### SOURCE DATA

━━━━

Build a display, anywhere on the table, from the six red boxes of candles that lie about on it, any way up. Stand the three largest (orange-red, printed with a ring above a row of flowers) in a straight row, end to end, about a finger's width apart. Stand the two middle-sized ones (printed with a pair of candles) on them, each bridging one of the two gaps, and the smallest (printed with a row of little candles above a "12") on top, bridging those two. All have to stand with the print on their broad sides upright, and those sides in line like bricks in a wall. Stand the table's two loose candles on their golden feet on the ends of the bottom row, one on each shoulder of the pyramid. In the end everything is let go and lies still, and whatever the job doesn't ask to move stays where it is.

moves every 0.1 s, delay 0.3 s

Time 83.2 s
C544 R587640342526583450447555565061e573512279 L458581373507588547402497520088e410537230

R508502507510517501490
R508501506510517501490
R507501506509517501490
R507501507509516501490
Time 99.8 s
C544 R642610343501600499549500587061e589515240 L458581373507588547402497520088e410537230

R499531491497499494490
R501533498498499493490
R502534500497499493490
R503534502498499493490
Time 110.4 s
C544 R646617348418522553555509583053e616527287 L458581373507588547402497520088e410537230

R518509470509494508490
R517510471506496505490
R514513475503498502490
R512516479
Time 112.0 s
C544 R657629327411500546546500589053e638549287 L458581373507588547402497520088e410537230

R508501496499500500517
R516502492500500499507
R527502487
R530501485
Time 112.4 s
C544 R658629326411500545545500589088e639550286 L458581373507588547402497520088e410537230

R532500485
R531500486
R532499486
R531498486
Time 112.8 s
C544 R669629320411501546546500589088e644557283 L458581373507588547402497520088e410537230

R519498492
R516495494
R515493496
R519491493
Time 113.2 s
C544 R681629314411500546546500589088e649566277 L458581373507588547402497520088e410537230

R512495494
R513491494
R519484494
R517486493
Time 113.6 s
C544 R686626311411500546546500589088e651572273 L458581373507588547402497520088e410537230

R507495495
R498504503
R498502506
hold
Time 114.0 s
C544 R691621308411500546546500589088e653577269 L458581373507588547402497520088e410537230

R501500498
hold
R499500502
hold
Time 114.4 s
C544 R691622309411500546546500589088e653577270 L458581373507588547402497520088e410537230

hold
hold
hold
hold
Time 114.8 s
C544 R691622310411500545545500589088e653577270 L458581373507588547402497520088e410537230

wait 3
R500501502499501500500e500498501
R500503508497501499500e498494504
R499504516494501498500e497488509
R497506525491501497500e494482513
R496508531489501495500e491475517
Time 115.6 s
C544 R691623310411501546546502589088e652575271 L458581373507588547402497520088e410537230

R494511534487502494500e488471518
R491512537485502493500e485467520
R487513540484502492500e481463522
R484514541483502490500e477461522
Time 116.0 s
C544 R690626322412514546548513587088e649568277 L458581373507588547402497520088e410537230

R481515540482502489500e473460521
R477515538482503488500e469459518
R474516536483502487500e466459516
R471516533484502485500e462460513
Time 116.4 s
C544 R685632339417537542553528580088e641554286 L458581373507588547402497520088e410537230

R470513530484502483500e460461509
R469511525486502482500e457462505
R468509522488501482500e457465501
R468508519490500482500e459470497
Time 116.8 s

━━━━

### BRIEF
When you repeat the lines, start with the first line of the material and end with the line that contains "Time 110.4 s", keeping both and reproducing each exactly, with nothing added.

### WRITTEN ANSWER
Build a display, anywhere on the table, from the six red boxes of candles that lie about on it, any way up. Stand the three largest (orange-red, printed with a ring above a row of flowers) in a straight row, end to end, about a finger's width apart. Stand the two middle-sized ones (printed with a pair of candles) on them, each bridging one of the two gaps, and the smallest (printed with a row of little candles above a "12") on top, bridging those two. All have to stand with the print on their broad sides upright, and those sides in line like bricks in a wall. Stand the table's two loose candles on their golden feet on the ends of the bottom row, one on each shoulder of the pyramid. In the end everything is let go and lies still, and whatever the job doesn't ask to move stays where it is.

moves every 0.1 s, delay 0.3 s

Time 83.2 s
C544 R587640342526583450447555565061e573512279 L458581373507588547402497520088e410537230

R508502507510517501490
R508501506510517501490
R507501506509517501490
R507501507509516501490
Time 99.8 s
C544 R642610343501600499549500587061e589515240 L458581373507588547402497520088e410537230

R499531491497499494490
R501533498498499493490
R502534500497499493490
R503534502498499493490
Time 110.4 s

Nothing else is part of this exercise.